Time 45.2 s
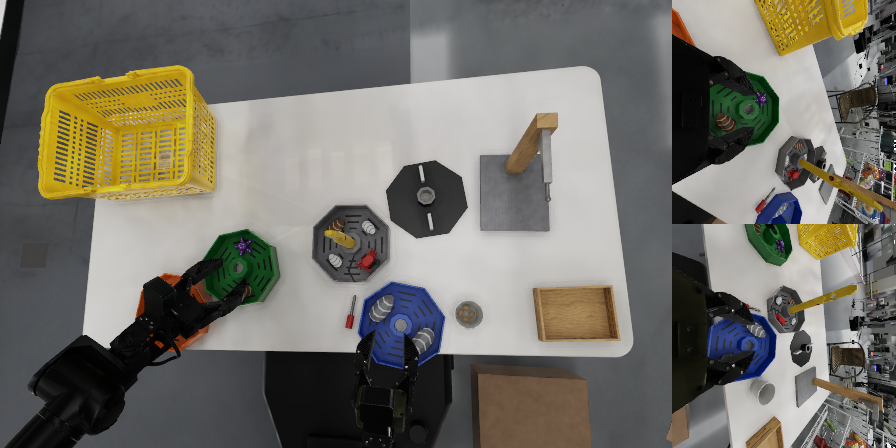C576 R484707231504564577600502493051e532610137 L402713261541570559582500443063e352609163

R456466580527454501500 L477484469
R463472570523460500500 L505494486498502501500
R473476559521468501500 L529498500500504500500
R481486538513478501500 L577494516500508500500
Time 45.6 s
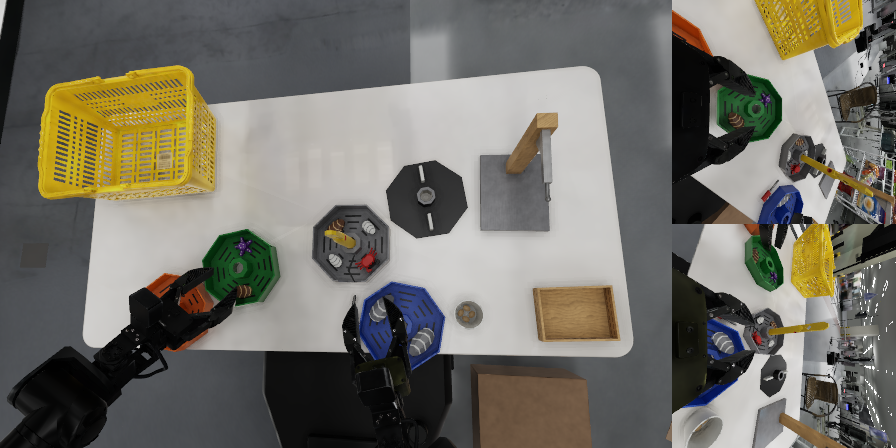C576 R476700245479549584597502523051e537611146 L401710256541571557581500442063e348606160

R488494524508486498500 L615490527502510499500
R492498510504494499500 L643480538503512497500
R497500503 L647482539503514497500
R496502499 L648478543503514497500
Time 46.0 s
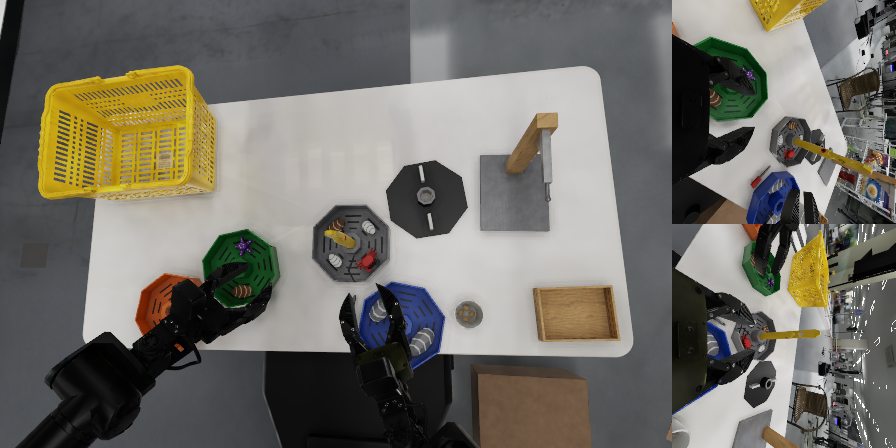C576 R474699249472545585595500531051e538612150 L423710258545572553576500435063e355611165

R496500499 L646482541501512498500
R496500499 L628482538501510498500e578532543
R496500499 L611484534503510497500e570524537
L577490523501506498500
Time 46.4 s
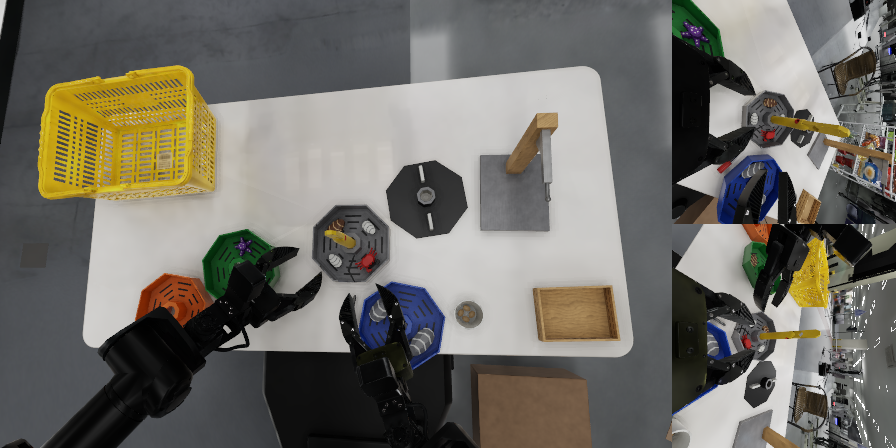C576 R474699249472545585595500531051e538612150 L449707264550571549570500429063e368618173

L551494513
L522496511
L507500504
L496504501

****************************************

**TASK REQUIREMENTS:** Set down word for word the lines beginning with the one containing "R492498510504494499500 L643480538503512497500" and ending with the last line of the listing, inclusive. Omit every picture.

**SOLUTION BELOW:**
R492498510504494499500 L643480538503512497500
R497500503 L647482539503514497500
R496502499 L648478543503514497500
Time 46.0 s
C576 R474699249472545585595500531051e538612150 L423710258545572553576500435063e355611165

R496500499 L646482541501512498500
R496500499 L628482538501510498500e578532543
R496500499 L611484534503510497500e570524537
L577490523501506498500
Time 46.4 s
C576 R474699249472545585595500531051e538612150 L449707264550571549570500429063e368618173

L551494513
L522496511
L507500504
L496504501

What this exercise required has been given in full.